Dönemin hükümeti tarafından başta ciddiye alınmayan devrimci gençlik; artık siyasete doğrudan atılan, ülkeye dair söz söyleyen, emek ile sermaye çelişkisini her alanda ifade eden ve üniversitelerde yeni bir kuşağı yaratmaya çabalayan ciddi bir figür hâline gelmişti. Dolayısıyla Deniz Gezmişler, Mahir Çayanlar, Harun Karadenizler 71 muhtırasında ilk yargılanan isimler olmuştu. Gençlik; gerek 16 Martla, Kanlı Pazarla, muhtırayla katliamlara uğradı; üniversitelerde baskı altına alınarak sindirmeye çalışıldı. Fakat tüm bunlara rağmen gençlik eşit, özgür ve bağımsız bir ülkenin, dünyanın peşinden koşmaya devam etti.

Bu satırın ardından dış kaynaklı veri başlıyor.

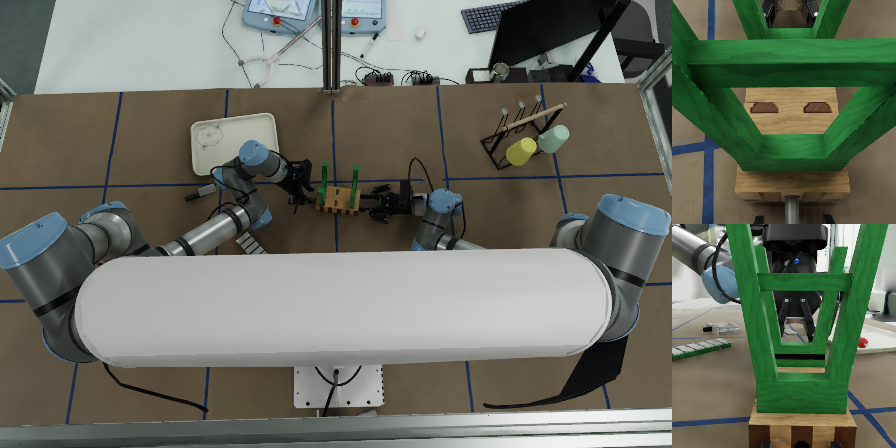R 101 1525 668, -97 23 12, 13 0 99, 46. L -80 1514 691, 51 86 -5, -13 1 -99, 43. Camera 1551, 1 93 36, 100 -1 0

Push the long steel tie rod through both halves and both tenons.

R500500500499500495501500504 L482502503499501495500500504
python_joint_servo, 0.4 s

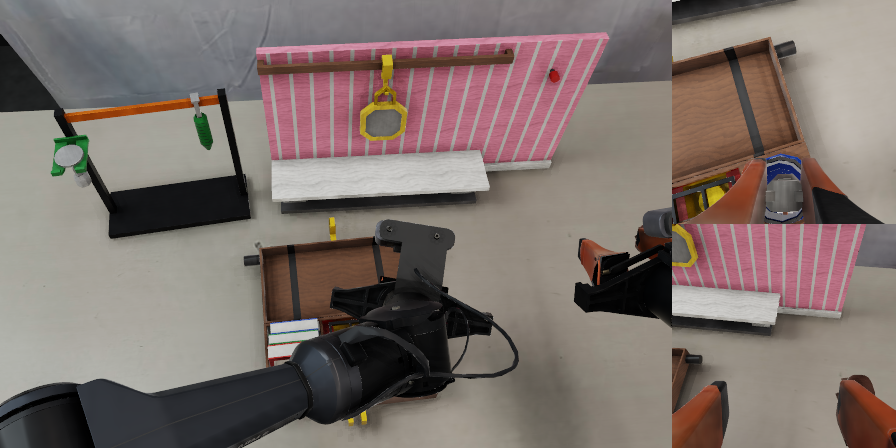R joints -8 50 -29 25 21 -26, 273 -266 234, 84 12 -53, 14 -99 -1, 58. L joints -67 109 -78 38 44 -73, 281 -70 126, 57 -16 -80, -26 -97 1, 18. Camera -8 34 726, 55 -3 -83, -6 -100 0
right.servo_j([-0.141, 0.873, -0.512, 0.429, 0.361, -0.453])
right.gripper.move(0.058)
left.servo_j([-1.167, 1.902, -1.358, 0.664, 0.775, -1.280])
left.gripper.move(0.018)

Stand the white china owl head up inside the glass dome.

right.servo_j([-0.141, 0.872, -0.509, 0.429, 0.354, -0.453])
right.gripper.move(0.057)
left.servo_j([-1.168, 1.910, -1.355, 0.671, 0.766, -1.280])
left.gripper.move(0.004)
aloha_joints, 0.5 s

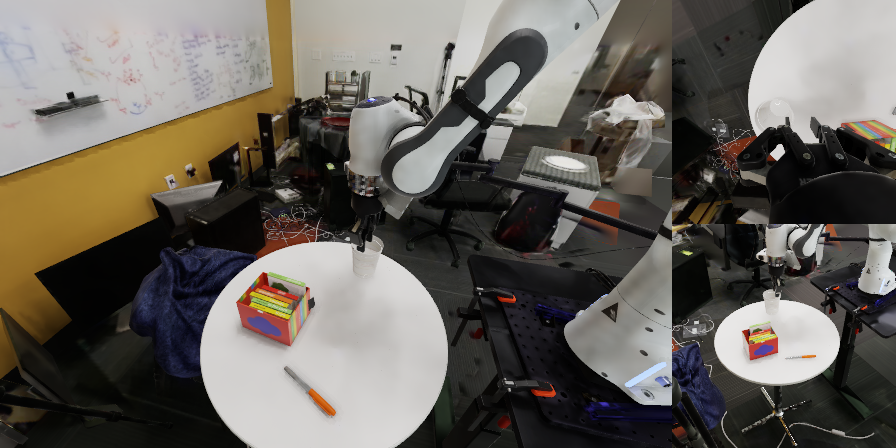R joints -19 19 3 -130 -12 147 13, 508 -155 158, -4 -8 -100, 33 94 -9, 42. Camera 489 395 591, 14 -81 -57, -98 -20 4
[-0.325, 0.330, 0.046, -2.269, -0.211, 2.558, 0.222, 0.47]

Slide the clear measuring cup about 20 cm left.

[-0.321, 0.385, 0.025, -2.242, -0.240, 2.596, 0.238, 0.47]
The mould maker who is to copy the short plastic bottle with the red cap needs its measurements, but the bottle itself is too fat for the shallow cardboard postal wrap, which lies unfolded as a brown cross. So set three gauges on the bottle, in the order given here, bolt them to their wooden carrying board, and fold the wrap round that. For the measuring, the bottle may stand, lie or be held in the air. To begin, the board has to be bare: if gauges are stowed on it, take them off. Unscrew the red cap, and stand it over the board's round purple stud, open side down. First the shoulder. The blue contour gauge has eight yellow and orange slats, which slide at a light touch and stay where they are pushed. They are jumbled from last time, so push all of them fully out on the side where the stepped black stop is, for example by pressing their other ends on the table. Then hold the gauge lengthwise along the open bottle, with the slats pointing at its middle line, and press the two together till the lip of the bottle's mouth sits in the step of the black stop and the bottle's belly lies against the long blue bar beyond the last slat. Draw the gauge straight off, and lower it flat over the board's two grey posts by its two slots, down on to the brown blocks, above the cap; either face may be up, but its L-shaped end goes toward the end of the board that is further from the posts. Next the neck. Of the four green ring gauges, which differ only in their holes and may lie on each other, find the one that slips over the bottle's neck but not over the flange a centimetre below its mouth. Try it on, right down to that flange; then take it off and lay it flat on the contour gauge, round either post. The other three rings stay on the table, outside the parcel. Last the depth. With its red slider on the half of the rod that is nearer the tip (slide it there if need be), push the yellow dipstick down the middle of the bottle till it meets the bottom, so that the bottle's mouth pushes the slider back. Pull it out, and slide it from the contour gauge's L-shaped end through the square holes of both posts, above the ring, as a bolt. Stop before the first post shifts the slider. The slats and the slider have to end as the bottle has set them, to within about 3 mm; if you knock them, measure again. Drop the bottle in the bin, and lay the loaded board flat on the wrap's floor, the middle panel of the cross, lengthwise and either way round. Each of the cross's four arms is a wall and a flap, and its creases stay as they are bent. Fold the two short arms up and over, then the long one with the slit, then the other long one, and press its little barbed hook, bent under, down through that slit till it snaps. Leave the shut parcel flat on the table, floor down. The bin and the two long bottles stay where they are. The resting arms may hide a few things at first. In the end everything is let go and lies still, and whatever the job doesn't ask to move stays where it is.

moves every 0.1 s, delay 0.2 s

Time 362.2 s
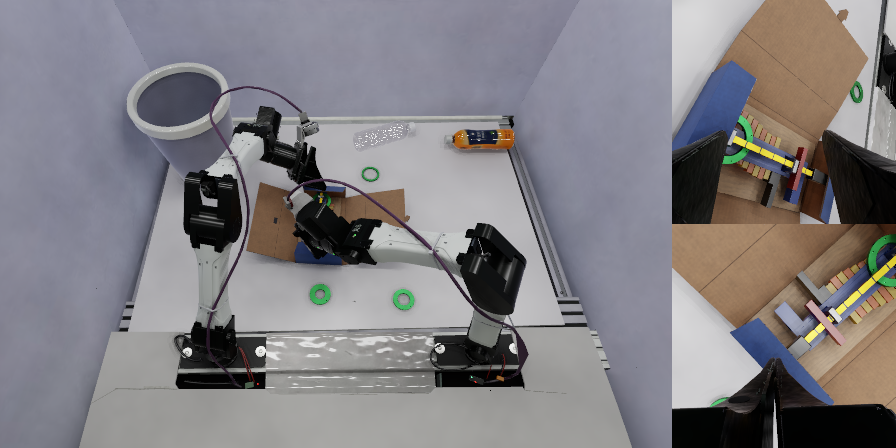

“Özel Okullar Devletleştirilsin!” yürüyüşünün 55. Yılında, belki de tam bu dönemde “yeniden!” demenin vakti geldi. Üniversitelerimiz ABD menşeili, askerî, faşist 80 darbesinin bir ürünü olan YÖK’le, 20 yıllık AKP iktidarının dizayn süreciyle birlikte özelleştirmelerin odağı olmuş ve kâr amacı güden sektörlere dönüşmüştür. Gençlik hem KYK borçlarına, hem yurt ücretlerinden ötürü cemaat ve tarikat yurtlarına mahkûm edilmiş; oy deposundan ibaret olarak görülmüş; her sokağa bir üniversite açarak bir işsizler ordusuna dönüştürülmüştür.

7 Kasım 1967’deki kazanımdan bu yana, gençlik mücadelesi açısından gittikçe büyük bir geriye düşüş yaşanmıştır. Bundan ötürü 40’ı İstanbul’da olmak üzere, 76 tane özel üniversite bugün ülkemizde faal olarak bir ticarethane gibi işlemektedir. Okullarımız sadece sermaye düzeninin ekonomik saldırıları altında değil; sermaye düzeninin faşist çeteleriyle, holding şeyhleriyle de saldırı altındadır. Gençler işsizlikten, yoksulluktan, gericilikten ötürü intihar ederken, umutsuzluğa itilirken, bunların karşısına ise önümüze sadece sağcılardan sağcı beğeneceğimiz muhalefet liderleri konmaktadır.

Elbette hepimiz bunlara mahkûm olmadığımızın bilincinde olabiliriz. Peki, tüm bunların karşısına ne koyuyoruz? Gençlik mücadelesi tarihten bugüne neden böyle bir geriye düşüş yaşamıştır? Bireysel kurtuluş hülyalarımız, örgütsüzlük çözümlemelerimiz bizi kurtarır mı? En önemlisi nasıl bir ülke ve nasıl bir üniversite istiyoruz? gibi sorular karşısında vereceğimiz yanıt bizi bir adım daha ileriye götürecektir.

68 kuşağından verdiğimiz “Özel Okullar Devletleştirilsin!” yürüyüşü örneği veya 68 kuşağının genel hattının dikkat çekici noktası, örgütlü bir devrimci gençlik toplamı olmuştur. Türkiye’nin yakın tarihinde yankı uyandırmaları, kazanım sağlamalarının büyük bir yönü örgütlü hareket etmelerinden ileri gelmektedir. Bugün gençlik olarak geriye düşüşümüzün büyük bir sebebi de budur. Örgütsüz bir gençliğin yansımaları, örgütlü sermaye sınıfının partilerinin işine gelmiştir.

Dolayısıyla ayağa kalkmanın vakti, 68 kuşağının “Özel Okullar Devletleştirilsin!” sloganını tekrardan yükseltmenin vakti gelmiştir. 55 yıl sonra üniversitelerimizin yeniden ticarethane olmadığını; müşteri değil, öğrenci olduğumuzu ve devrimci bir gençlik kuşağıyla yeni bir ülke, yeni bir üniversite mücadelesini yükseltmenin de vakti gelmiştir. Harun Karadenizlerden bugüne “özelleştirmelere karşı devletleştirme” “emperyalizme karşı bağımsızlık” “gericiliğe karşı laik, bilimsel eğitim” “sermayeye düzenine karşı sosyalizm” mücadelesi sürüyor. Bizim ise tek yapacağımız: onlardan aldığımız inançla yarınlarımızı şimdiden örmektir.